Practical Tips to Improve Your Credit Score
Alright, now for the part you’ve been waiting for – how to actually improve your score. Here are some strategies that worked for me and many others:
- Pay Your Bills on Time: I can’t stress this enough. Set up automatic payments or reminders to make sure you never miss a due date.
- Reduce Your Credit Utilization: Try to keep your credit card balances low. If you can, pay them off in full each month.
- Don’t Close Old Accounts: Keep those old credit cards open, even if you don’t use them much. The length of your credit history matters.
- Limit New Credit Applications: Only apply for credit when you really need it. Too many hard inquiries can hurt your score.
- Use a Secured Credit Card: If you’re starting from scratch or rebuilding bad credit, a secured card can help you establish a positive payment history.
- Become an Authorized User: If you have a family member with good credit, ask if they’ll add you as an authorized user on their card. Their good habits can boost your score.
- Check Your Credit Report for Errors: Mistakes happen. I once found an account on my report that wasn’t mine. Disputing and removing it gave my score a nice boost.
The Impact of a Good Credit Score
Why does all this matter? Well, a good credit score can save you a ton of money and open up financial opportunities. Here are just a few examples:
- Lower Interest Rates: When I bought my first house, my improved credit score saved me 0.5% on my mortgage rate. That might not sound like much, but over 30 years, it added up to tens of thousands of dollars.
- Better Credit Card Offers: With good credit, you can qualify for cards with great rewards and sign-up bonuses. I’ve funded several vacations with credit card points!
- Lower Insurance Premiums: In many states, insurance companies use credit-based insurance scores to set premiums.
- Job Opportunities: Some employers check credit reports, especially for positions that involve handling money.
Final Thoughts
Improving your credit score is a journey, not a destination. It takes time and consistency, but the financial benefits are well worth the effort. Remember, everyone’s credit situation is unique. What worked for me might not work exactly the same for you.

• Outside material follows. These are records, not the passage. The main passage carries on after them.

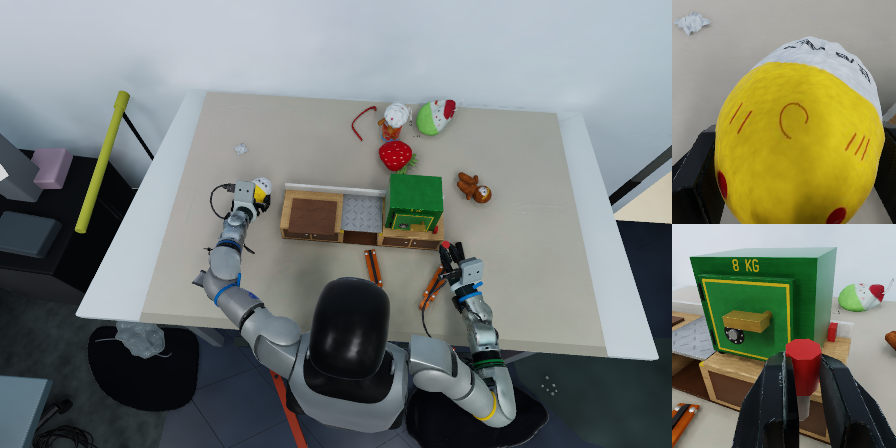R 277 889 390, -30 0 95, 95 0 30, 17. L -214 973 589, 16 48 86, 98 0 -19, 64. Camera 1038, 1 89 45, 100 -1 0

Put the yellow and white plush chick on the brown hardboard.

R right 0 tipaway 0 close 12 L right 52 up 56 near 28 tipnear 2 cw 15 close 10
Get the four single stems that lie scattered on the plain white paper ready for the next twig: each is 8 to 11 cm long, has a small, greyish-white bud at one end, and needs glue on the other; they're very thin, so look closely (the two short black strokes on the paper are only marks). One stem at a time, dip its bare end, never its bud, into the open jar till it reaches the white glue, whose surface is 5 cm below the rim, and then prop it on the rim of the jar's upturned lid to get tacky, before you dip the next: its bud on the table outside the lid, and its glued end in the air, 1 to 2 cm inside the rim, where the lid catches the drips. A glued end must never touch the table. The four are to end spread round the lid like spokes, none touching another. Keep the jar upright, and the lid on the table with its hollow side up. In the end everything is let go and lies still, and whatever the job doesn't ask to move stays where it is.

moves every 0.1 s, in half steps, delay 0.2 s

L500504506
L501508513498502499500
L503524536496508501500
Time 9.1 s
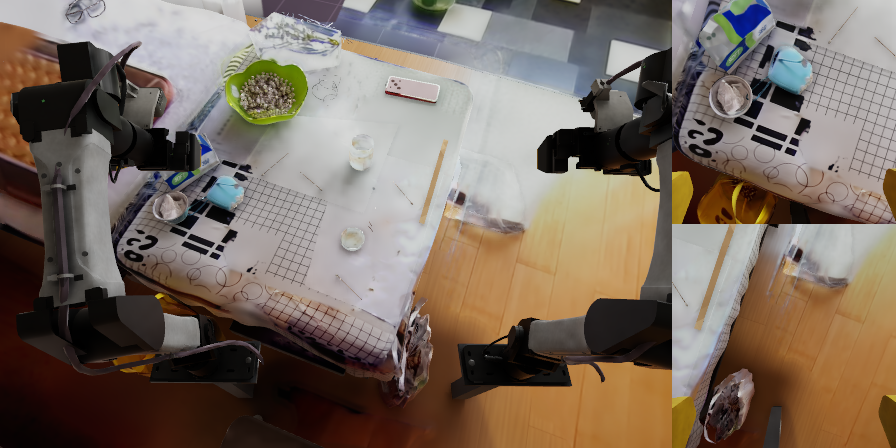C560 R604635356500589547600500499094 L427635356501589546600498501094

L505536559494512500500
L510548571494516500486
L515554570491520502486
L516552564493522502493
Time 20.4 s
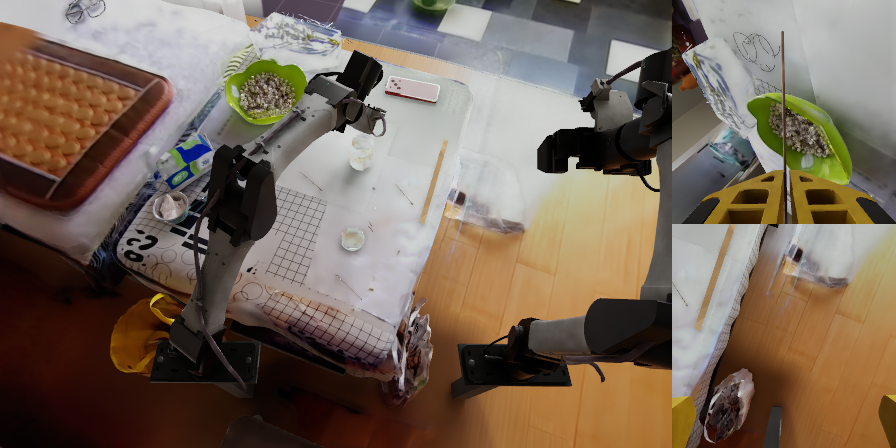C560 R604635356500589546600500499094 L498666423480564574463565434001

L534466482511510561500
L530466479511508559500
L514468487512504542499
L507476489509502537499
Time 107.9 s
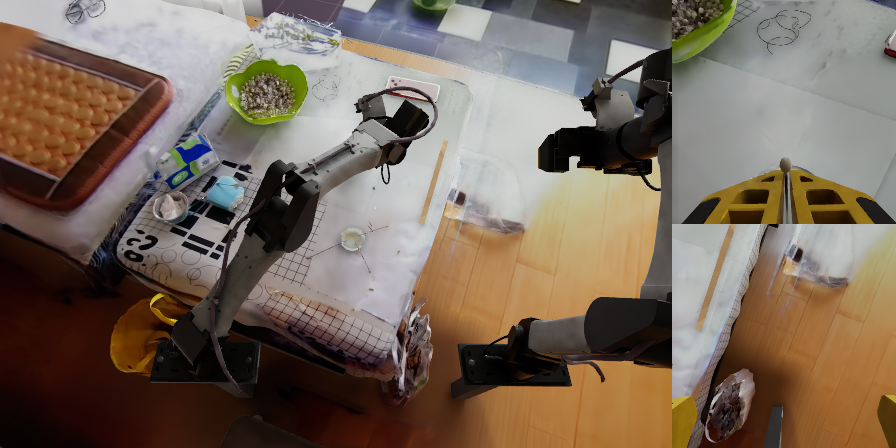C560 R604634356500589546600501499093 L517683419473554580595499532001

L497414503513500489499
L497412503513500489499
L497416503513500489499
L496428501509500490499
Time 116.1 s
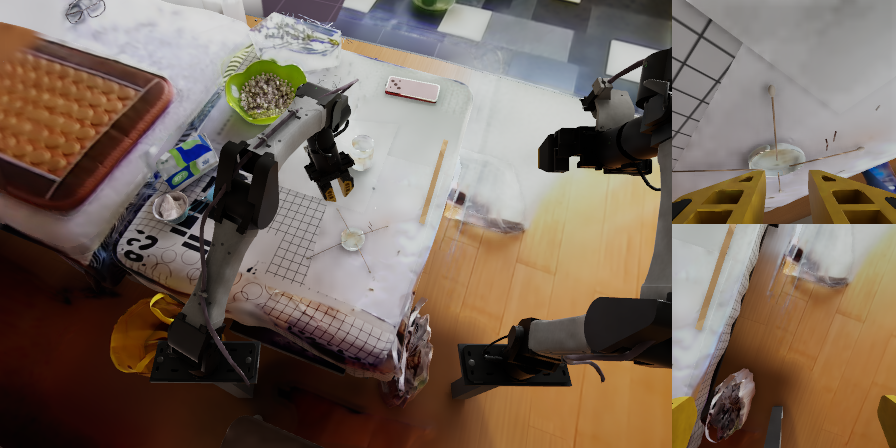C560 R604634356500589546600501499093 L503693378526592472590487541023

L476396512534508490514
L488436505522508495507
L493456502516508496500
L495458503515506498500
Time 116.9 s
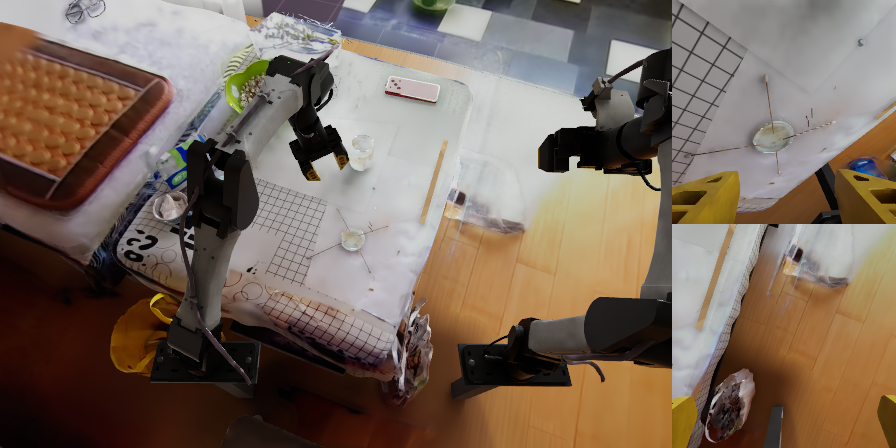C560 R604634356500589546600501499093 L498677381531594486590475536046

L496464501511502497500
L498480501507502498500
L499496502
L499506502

The key is to understand how credit scores work, regularly check your reports and scores, and consistently practice good credit habits. And don’t get discouraged if you don’t see immediate results – this is a long game.
Your credit score doesn’t define you as a person, but it can have a big impact on your financial life. By taking control of your credit, you’re opening up opportunities and setting yourself up for a stronger financial future. You’ve got this!